TAIPEI (Taiwan News) — Despite the large amount of TSMC's newly announced US investment, an analyst said it would only comprise a small percentage of its production.
Kuo Ming-Chi (郭明錤), an analyst with TF International Securities, said on Tuesday that TSMC's NT$3.29 trillion (US$100 billion) plan to build five more facilities in the US was a “win-win negotiation,” per Medium. Kuo said that while TSMC's investment appears substantial, “the lack of details provides the flexibility for spending based on future conditions.”

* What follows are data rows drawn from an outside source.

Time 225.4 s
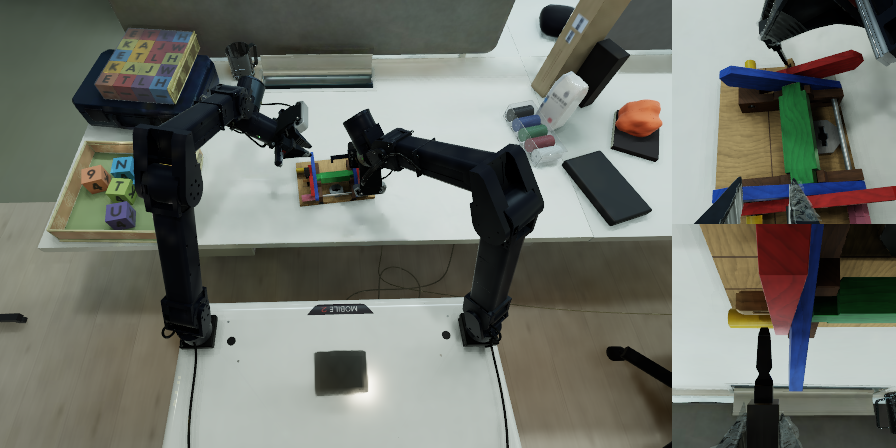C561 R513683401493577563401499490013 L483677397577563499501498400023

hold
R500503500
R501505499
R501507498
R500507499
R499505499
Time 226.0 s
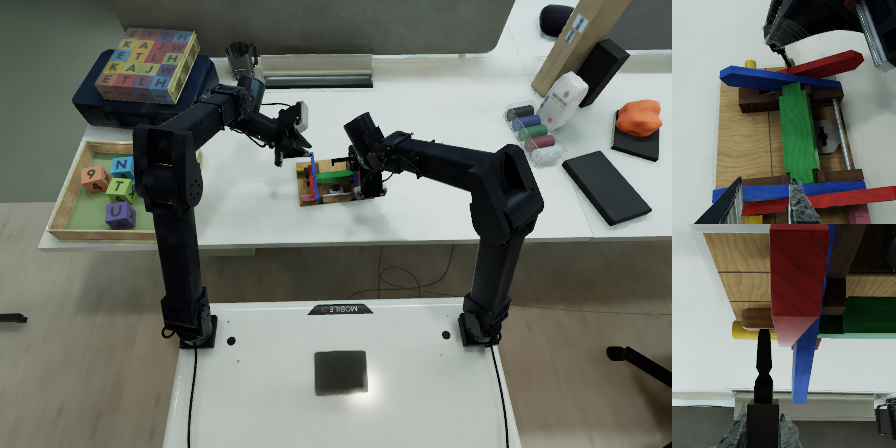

He said the investment's ambiguity should soften the impact on TSMC’s profitability. He said that TSMC’s greatest challenge remains market demand and its ability to maintain its lead in advanced process technology.
Kuo estimated that TSMC’s US fabs will have an average gross margin of around 30% to 35%. Once fully operational, these fabs are expected to reduce TSMC’s overall gross margin by 1.5% to 2%.

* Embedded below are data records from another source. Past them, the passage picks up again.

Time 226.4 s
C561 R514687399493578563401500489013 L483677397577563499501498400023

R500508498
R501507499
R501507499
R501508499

To mitigate this negative impact, TSMC will further push its supply chain for cost reductions, Kuo said. While this will put considerable pressure on existing suppliers, it will also create opportunities for new suppliers.
In April 2024, TSMC announced plans to build a third fab in Arizona to produce 2nm chips, raising investments in the US to US$65 billion. On Monday, TSMC CEO C.C. Wei (魏哲家) said the firm will build three more chip fabs, two advanced packaging facilities, and an R&D center in Arizona, bringing total US investments to US$165 billion.

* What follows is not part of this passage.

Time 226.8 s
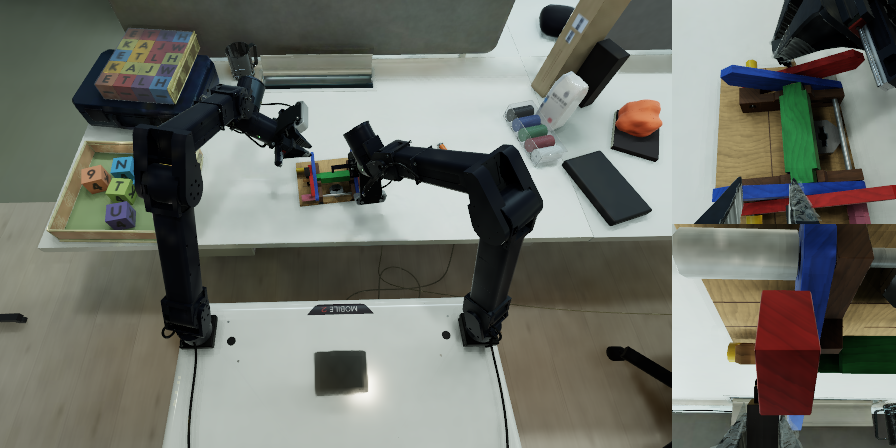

According to Kuo, even if TSMC completes all planned advanced-node fabs in the US, they will still account for only about 5% to 7% of the firm's global capacity. Kuo predicted that US customers will remain highly dependent on TSMC’s production capacity in Taiwan “for years.”
In addition, Kuo said the successful operation of TSMC’s US fabs in the coming years will still rely heavily on remote technical support from TSMC’s teams in Taiwan.